While it’s not incorrect at the first glance (and indeed the library code typechecks), trying to use this implementation without a heap would run into a snag: the lifetimes of the buffer and the buffer container get tied together, and borrow checker rejects the code with “dropped here while still borrowed”.

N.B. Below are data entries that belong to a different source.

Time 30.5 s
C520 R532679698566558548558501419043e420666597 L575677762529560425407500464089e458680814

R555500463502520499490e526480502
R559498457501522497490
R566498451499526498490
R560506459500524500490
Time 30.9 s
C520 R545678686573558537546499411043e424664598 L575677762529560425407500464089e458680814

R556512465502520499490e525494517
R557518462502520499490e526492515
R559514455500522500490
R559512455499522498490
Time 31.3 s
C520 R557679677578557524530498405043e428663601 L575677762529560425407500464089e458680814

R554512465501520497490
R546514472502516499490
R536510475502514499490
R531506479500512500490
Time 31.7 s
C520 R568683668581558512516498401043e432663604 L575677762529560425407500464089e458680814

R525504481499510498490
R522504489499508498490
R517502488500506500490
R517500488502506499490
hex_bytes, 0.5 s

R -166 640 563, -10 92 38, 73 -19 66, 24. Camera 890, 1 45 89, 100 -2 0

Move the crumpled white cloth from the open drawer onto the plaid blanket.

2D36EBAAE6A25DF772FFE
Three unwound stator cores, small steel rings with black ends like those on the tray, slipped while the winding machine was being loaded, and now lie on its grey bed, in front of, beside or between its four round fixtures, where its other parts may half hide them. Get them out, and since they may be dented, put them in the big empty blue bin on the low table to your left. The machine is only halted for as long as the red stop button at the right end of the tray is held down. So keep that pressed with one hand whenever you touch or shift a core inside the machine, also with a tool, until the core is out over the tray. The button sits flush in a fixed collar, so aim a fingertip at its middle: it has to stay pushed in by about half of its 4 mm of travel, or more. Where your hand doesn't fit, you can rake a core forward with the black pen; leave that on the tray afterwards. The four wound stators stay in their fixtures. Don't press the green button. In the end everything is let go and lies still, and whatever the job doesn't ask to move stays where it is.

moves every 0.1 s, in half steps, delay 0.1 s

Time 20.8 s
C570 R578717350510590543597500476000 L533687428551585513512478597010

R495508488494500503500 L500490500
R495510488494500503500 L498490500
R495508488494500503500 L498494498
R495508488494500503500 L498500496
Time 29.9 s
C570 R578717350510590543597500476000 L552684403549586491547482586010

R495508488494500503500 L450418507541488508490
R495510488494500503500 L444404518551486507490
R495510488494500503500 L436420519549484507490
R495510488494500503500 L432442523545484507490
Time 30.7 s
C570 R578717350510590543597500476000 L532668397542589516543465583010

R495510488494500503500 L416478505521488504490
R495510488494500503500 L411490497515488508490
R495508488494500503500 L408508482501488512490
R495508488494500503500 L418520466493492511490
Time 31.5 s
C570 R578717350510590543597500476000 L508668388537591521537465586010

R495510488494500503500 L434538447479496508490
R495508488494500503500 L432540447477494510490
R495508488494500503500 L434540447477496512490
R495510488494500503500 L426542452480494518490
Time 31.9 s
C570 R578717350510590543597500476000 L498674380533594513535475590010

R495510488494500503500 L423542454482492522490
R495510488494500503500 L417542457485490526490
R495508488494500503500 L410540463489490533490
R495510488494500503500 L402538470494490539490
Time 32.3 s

Similarly, writing the initialization code with the statements interleaved like this won’t work, even if it may look more natural:


1
2
3
4
5
6
7
8
9
10

fn main() {
    let mut tx_buffer_data = [0; 2048];
    let tx_buffer = UdpBuffer::new(&mut tx_buffer_data[..]);
    let mut tx_buffers = [tx_buffer];
    let mut rx_buffer_data = [0; 2048];
    let rx_buffer = UdpBuffer::new(&mut rx_buffer_data[..]);
    let mut rx_buffers = [rx_buffer];
    let socket = UdpSocket::new(&mut tx_buffers[..], &mut rx_buffers[..]);
    // ...
}

In this case, while the lifetime of individual UdpBuffers is always longer than the lifetime of their data, the unified lifetime of both UdpBuffers is not longer than the unified lifetime of their data.

Conclusions

Rust admits a highly ergonomic interface for logically owning collections that works both with code that has a heap, and code that does not.
Logical ownership of collections is composable, although every level of nesting requires adding another lifetime parameter; this may result in issues when using e.g. trait associated types.
Using logical ownership with mutable pointers has some minor pitfalls due to how lifetimes are unified.
The implementation of Managed<T> requires a feature flag and changes depending on whether libstd is available; however, since it is desirable that Managed<T> would be available on systems without libstd, and that means that the Managed::Owned variant would switch between std::boxed::Box and alloc::boxed::Box, which requires a feature flag anyway.

Future work

I am planning to extract Managed<T> as a separate library; see the rust-managed repository.